Existential-Humanistic Therapy associated with Rollo May works with anxiety, freedom, responsibility, destiny, will, love and the courage to create. The therapy does not remove existential tension; it helps the person meet it consciously and choose a more authentic relation to life. The approach treats therapy as a disciplined conversation in which the person can encounter experience, language and relationship differently. Change is not forced from outside; it emerges when the therapeutic conditions make new contact, meaning or authorship possible.
Rollo May helped shape American existential psychotherapy, drawing on Kierkegaard, Heidegger, Tillich, psychoanalysis and humanistic psychology. James Bugental and other existential-humanistic clinicians further developed the emphasis on presence, inward searching and authentic encounter. The historical importance of the approach is that it challenged technical authority: the therapist is not merely applying procedures to a passive client, but participating in a relationship where experience, meaning and agency can reorganize.

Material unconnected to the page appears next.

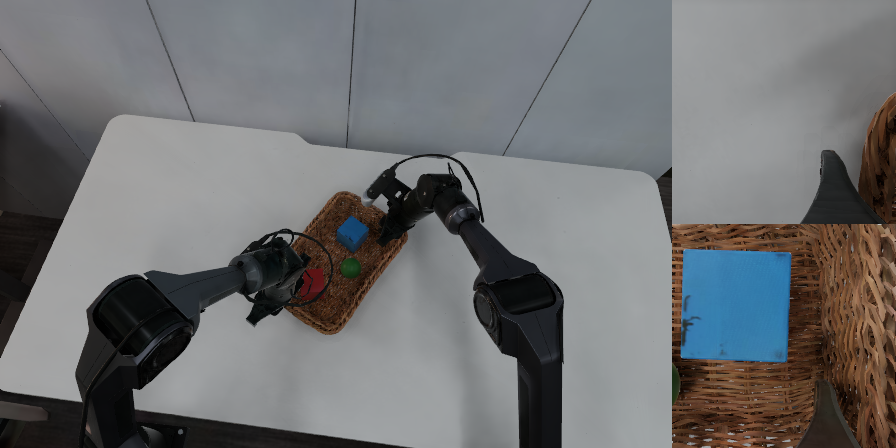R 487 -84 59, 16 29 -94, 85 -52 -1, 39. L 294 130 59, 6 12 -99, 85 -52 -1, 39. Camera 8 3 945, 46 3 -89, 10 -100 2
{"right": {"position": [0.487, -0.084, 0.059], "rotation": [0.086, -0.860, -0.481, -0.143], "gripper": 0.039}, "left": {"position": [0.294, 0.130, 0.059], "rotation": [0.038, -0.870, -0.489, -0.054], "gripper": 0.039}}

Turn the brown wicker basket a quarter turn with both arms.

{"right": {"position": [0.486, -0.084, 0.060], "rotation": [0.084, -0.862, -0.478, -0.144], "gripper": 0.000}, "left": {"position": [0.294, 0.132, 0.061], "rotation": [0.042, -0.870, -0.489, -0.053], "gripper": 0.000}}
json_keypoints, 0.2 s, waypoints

Core concepts include normal anxiety, neurotic anxiety, freedom, destiny, will, intentionality, daimonic, courage, authenticity. These ideas should be used clinically, not as decorative vocabulary. A concept is useful only if it helps the therapist listen more accurately, ask a better question or protect the client's agency.
Common clinical questions:
The format is usually conversational and relational rather than protocol-driven. Sessions move through careful listening, reflection, inquiry and meaning-making. The therapist tracks the immediate process while remaining aware of the larger story, existential situation or self-structure.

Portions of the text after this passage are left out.